At the same time, the percentage of people under 15 in the total population hit the world’s lowest at 13.6 percent, the Internal Affairs and Communications Ministry said.
For both men and women, the percentage of unmarried people went up in all groups age 20 to 64, the report says.
The preliminary figures were obtained by tallying 1 percent of survey samples collected from every village, town or city.
The report underscores the steady aging of Japanese society with its shrinking child population. It is also the first time the percentage of elderly topped the 20 percent threshold.
In 1960, 30.2 percent of the population was under age 15, while only 5.7 percent were age 65 or older.
According to the preliminary report, of Japan’s total population of 127.76 million, the elderly account for 26.82 million, up 3.7 percentage points from the previous census in 2000.
On the other hand, the number of people under age 15 decreased 1 percentage point from the previous census to the record low 13.6 percent.
By prefecture, Akita has the highest proportion of elderly, at 28.1 percent, followed by Shimane at 28 percent and Kochi at 27.1 percent.

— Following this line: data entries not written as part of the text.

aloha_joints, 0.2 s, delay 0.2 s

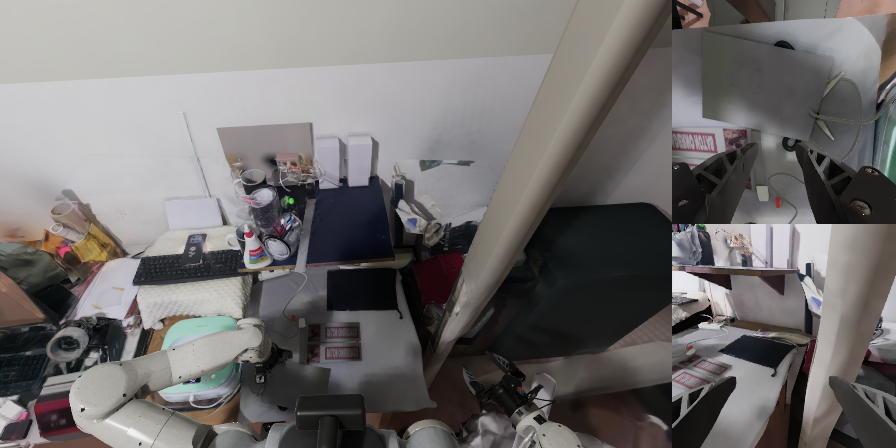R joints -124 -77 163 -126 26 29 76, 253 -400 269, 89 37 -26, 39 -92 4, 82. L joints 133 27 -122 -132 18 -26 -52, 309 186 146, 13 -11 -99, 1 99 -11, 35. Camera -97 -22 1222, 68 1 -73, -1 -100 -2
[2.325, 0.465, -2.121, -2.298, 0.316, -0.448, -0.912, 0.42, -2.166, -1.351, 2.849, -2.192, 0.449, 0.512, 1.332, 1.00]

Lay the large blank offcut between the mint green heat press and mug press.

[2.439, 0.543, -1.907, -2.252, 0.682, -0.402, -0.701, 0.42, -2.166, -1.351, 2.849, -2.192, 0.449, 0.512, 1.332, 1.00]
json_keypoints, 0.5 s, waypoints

Saitama had the lowest proportion of elderly, at 16.9 percent, followed by Kanagawa, at 17.3 percent, and Okinawa, at 17.4 percent.
Since the previous census, the proportion of elderly increased in all 47 prefectures, with Nara seeing the largest rise, of 5 percentage points.

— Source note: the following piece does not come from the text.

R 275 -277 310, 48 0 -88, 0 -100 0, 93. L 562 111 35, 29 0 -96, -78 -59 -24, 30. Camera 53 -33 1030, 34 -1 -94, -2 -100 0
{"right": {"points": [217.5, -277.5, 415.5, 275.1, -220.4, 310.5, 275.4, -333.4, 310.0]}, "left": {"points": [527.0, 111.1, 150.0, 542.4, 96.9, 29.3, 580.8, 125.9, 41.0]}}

Meanwhile, the number of elderly living alone totaled 4.05 million, topping the 4 million mark for the first time since the census began in 1920. The average number of family members per household also hit a record low 2.6.

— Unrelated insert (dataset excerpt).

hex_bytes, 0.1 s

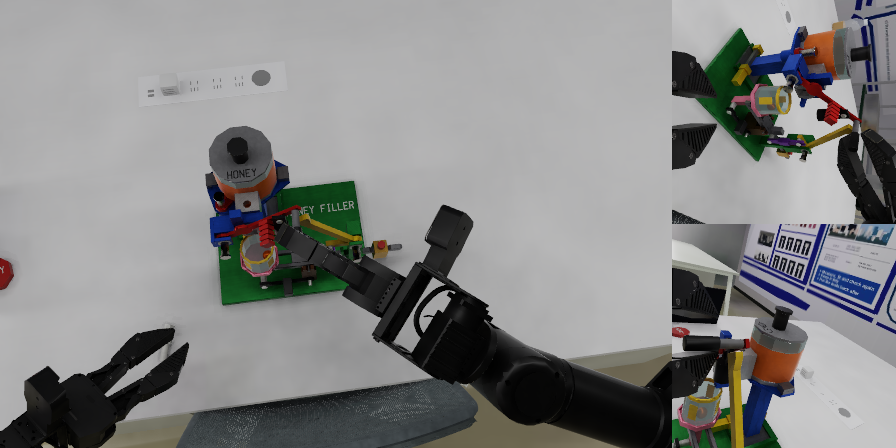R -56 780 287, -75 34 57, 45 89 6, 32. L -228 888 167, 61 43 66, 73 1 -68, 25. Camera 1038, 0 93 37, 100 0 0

The proportion of unmarried women was 59.9 percent in the age 25-29 bracket, up 5.9 percentage points from the previous census, showing that roughly three out of five women in this bracket are unmarried. The proportion was 32.6 percent among those age 30 to 34.
The proportion of unmarried men was 47.7 percent among the age 30-34 bracket, up 4.8 percentage points, and 30.9 percent among 35- to 39-year-olds, up 5.2 points.
Observers say Japan needs to redesign national pension and health insurance programs according to the changing population structure. Because the current system depends on revenues from the working generation, many do not trust the system and refuse to pay premiums.